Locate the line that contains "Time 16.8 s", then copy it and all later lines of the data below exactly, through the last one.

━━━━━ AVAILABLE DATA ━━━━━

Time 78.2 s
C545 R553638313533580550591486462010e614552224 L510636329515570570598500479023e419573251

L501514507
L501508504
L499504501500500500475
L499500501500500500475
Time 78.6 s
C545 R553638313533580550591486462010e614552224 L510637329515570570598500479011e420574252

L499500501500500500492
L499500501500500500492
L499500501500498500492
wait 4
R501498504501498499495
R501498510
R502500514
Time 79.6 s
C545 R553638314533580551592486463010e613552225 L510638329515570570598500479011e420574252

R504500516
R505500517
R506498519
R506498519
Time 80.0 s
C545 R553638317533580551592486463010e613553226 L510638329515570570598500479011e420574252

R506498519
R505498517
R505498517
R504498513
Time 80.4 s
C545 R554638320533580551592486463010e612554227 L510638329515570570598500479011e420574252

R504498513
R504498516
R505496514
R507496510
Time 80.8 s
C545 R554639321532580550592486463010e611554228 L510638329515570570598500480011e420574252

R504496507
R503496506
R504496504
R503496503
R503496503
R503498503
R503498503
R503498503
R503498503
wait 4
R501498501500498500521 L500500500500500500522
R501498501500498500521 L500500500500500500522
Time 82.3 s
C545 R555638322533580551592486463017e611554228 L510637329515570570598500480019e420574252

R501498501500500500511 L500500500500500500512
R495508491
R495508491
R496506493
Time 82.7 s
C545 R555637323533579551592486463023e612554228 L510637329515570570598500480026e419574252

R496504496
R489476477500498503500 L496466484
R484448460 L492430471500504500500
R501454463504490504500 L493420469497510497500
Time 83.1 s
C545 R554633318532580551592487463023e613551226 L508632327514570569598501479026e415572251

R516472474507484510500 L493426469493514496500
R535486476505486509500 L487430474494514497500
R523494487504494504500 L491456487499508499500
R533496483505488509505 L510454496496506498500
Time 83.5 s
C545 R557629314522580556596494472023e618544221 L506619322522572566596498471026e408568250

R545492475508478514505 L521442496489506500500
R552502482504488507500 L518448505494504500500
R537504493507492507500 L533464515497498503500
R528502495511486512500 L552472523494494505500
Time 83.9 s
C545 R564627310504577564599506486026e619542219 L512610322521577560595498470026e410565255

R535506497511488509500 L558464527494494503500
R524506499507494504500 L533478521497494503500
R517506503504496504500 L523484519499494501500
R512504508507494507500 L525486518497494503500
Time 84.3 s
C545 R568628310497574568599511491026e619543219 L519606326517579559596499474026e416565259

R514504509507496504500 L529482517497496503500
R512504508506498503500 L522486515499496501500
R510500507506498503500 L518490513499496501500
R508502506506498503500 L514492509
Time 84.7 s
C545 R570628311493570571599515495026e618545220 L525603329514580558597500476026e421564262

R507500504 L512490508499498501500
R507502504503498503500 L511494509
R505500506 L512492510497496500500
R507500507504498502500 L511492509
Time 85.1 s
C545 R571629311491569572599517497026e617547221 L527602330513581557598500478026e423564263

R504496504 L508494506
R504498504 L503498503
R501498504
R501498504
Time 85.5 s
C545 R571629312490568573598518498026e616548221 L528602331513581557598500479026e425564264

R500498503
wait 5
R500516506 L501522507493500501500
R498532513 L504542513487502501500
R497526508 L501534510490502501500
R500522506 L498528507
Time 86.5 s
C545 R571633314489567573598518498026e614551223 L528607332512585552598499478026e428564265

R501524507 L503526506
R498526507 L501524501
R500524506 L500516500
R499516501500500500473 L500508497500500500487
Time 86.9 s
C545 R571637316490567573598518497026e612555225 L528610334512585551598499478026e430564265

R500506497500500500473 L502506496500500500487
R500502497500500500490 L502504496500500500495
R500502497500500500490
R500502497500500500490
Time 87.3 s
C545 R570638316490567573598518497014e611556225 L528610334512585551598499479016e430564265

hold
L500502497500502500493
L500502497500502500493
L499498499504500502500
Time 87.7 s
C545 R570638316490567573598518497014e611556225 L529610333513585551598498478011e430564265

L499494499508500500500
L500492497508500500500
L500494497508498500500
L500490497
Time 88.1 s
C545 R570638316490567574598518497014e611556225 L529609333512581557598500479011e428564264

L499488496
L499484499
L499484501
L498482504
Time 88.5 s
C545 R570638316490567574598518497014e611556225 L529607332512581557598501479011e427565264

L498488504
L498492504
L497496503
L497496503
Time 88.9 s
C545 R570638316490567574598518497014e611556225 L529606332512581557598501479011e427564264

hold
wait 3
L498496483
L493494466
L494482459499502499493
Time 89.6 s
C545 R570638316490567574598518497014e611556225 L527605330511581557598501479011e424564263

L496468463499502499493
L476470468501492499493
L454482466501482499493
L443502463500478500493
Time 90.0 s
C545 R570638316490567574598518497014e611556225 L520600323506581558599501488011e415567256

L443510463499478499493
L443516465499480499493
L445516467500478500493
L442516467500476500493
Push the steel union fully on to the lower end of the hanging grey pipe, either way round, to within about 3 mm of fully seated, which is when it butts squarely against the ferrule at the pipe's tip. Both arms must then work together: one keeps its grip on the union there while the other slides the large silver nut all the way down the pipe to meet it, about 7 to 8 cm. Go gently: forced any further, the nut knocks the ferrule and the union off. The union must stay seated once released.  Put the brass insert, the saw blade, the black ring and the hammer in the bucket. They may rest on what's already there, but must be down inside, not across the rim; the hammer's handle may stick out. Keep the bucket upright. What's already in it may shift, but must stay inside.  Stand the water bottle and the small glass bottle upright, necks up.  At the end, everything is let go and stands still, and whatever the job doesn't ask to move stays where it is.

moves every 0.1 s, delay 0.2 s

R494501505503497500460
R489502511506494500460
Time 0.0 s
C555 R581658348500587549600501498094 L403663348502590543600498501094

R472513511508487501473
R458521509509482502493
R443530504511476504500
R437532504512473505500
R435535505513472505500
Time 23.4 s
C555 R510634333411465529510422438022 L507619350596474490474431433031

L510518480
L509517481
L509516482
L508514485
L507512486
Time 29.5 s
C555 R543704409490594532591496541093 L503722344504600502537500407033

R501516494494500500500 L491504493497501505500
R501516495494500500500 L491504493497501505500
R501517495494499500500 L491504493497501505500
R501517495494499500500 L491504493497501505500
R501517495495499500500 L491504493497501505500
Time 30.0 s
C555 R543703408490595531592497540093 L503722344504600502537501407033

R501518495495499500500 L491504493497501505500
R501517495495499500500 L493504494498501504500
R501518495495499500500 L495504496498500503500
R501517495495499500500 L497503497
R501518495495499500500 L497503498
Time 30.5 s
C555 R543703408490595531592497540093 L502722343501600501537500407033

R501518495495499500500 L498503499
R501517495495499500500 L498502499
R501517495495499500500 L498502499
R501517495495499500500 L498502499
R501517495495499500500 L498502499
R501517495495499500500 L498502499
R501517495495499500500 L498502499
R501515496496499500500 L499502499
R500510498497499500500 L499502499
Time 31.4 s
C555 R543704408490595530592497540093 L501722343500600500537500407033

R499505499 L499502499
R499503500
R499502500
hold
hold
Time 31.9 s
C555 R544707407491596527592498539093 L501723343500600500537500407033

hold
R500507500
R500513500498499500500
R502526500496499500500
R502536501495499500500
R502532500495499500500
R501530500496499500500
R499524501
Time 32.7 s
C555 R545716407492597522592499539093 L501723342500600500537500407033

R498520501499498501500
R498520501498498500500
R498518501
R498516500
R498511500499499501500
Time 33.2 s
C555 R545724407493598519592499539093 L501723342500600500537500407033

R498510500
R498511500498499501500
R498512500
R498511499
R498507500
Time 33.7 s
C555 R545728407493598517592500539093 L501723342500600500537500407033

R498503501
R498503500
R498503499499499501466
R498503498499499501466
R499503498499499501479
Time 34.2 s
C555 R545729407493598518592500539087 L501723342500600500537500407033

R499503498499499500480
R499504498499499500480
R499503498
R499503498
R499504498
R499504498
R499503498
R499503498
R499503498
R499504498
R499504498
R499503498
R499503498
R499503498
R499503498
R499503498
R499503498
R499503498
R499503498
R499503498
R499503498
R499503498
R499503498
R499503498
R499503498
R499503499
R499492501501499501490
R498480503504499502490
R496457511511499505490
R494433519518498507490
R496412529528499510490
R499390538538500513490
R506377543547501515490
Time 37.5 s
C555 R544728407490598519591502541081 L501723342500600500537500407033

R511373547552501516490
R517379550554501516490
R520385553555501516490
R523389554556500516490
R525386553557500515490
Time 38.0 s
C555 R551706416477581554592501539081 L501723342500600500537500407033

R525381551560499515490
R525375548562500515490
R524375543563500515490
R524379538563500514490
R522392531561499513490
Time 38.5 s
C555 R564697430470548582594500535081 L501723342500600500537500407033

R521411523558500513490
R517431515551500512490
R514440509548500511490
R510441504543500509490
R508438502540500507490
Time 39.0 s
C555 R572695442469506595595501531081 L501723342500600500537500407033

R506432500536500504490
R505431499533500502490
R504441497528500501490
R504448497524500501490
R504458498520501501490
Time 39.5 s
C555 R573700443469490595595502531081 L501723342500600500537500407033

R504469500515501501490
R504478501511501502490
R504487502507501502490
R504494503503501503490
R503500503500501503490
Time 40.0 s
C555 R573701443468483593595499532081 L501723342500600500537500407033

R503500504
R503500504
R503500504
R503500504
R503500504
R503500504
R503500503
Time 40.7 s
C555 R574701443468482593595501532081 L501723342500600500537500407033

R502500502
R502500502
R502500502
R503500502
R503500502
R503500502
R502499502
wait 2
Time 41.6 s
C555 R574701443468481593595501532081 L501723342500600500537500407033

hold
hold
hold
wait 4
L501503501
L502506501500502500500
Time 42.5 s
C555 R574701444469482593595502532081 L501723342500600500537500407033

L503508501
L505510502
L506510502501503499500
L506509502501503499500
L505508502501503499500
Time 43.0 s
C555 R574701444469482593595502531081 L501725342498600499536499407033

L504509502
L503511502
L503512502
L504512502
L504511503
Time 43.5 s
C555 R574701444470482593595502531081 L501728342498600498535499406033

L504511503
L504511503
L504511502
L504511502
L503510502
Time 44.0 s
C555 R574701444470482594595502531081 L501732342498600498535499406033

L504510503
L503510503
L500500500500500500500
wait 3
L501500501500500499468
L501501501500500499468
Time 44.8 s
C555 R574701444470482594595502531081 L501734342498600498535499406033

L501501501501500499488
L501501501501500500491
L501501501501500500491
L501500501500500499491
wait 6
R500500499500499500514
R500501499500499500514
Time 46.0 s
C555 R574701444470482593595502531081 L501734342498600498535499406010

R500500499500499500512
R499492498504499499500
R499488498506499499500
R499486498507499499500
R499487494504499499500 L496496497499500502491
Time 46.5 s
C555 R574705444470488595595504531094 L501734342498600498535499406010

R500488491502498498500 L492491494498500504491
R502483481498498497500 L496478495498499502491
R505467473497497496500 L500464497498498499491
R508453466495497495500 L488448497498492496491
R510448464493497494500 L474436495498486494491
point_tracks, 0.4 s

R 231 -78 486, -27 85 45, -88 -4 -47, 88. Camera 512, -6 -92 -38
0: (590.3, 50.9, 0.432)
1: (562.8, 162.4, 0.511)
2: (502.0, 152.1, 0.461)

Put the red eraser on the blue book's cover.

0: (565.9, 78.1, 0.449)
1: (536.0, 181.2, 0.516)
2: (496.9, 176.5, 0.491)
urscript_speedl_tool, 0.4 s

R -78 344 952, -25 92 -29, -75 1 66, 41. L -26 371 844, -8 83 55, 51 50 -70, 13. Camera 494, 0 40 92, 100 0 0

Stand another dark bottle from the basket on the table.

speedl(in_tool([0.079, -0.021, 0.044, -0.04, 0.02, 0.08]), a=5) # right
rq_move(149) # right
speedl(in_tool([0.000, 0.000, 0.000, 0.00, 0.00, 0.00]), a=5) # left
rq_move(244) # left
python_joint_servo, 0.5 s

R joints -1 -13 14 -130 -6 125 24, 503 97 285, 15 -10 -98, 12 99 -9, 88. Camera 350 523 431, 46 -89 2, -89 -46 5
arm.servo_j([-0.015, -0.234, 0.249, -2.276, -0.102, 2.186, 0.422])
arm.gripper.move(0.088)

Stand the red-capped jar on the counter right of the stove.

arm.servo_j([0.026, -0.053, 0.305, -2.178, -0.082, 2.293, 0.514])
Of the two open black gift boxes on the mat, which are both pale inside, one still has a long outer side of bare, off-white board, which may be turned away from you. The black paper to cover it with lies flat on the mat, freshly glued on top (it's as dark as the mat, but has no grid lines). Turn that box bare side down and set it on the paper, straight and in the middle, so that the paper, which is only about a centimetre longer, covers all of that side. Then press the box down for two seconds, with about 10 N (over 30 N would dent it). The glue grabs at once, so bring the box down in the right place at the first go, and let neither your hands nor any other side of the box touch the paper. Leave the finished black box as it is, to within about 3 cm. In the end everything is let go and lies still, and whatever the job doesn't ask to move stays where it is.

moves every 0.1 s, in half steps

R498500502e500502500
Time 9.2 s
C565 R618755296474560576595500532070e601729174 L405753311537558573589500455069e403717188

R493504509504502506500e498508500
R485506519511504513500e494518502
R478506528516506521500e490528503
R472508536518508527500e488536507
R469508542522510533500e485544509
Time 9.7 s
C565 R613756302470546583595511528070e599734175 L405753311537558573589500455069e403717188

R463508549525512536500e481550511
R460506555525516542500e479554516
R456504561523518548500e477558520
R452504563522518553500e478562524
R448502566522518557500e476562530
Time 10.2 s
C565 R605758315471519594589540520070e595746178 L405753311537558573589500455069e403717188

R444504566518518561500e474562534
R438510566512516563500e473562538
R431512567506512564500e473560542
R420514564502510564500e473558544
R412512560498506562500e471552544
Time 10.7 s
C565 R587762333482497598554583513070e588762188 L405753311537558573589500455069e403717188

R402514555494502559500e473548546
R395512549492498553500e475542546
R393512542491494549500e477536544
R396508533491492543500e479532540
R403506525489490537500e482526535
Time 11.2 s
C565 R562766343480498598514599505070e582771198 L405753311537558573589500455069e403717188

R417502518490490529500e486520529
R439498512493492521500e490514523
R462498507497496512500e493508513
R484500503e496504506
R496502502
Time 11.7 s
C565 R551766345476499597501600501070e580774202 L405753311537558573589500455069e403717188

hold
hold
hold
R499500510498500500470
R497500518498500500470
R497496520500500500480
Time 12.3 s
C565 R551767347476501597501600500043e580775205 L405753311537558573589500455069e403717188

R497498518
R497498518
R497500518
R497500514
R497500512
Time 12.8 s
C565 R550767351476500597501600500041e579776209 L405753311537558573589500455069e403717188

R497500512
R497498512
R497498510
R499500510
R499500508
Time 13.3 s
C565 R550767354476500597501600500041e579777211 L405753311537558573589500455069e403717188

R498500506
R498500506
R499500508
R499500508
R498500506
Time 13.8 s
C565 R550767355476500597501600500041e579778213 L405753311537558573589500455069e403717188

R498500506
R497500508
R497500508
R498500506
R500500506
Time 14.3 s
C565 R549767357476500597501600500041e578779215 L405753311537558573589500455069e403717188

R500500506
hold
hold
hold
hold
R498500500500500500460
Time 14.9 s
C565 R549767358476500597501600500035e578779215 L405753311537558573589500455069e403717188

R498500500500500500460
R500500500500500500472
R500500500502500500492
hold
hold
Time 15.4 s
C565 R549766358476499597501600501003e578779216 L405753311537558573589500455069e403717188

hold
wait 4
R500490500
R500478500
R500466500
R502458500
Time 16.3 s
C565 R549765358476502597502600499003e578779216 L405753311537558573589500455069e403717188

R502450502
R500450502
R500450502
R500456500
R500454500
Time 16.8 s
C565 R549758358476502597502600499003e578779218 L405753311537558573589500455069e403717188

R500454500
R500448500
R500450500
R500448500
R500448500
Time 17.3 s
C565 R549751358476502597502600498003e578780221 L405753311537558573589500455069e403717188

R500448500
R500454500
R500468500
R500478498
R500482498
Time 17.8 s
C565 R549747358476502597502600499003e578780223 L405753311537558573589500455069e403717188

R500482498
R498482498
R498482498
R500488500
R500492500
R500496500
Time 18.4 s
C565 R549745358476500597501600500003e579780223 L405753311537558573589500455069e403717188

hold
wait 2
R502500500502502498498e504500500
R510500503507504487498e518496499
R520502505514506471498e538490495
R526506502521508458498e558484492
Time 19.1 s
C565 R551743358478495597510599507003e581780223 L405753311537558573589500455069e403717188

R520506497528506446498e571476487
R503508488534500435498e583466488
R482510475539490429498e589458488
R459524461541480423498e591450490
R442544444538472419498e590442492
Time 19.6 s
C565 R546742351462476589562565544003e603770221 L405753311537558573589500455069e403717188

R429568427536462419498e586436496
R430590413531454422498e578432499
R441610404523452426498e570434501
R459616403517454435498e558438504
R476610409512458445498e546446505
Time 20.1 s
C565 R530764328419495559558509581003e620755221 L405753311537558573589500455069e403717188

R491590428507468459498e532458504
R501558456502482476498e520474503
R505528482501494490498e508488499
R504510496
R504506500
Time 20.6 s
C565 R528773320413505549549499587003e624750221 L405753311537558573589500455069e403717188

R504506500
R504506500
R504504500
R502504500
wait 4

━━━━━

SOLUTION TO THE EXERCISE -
Time 16.8 s
C565 R549758358476502597502600499003e578779218 L405753311537558573589500455069e403717188

R500454500
R500448500
R500450500
R500448500
R500448500
Time 17.3 s
C565 R549751358476502597502600498003e578780221 L405753311537558573589500455069e403717188

R500448500
R500454500
R500468500
R500478498
R500482498
Time 17.8 s
C565 R549747358476502597502600499003e578780223 L405753311537558573589500455069e403717188

R500482498
R498482498
R498482498
R500488500
R500492500
R500496500
Time 18.4 s
C565 R549745358476500597501600500003e579780223 L405753311537558573589500455069e403717188

hold
wait 2
R502500500502502498498e504500500
R510500503507504487498e518496499
R520502505514506471498e538490495
R526506502521508458498e558484492
Time 19.1 s
C565 R551743358478495597510599507003e581780223 L405753311537558573589500455069e403717188

R520506497528506446498e571476487
R503508488534500435498e583466488
R482510475539490429498e589458488
R459524461541480423498e591450490
R442544444538472419498e590442492
Time 19.6 s
C565 R546742351462476589562565544003e603770221 L405753311537558573589500455069e403717188

R429568427536462419498e586436496
R430590413531454422498e578432499
R441610404523452426498e570434501
R459616403517454435498e558438504
R476610409512458445498e546446505
Time 20.1 s
C565 R530764328419495559558509581003e620755221 L405753311537558573589500455069e403717188

R491590428507468459498e532458504
R501558456502482476498e520474503
R505528482501494490498e508488499
R504510496
R504506500
Time 20.6 s
C565 R528773320413505549549499587003e624750221 L405753311537558573589500455069e403717188

R504506500
R504506500
R504504500
R502504500
wait 4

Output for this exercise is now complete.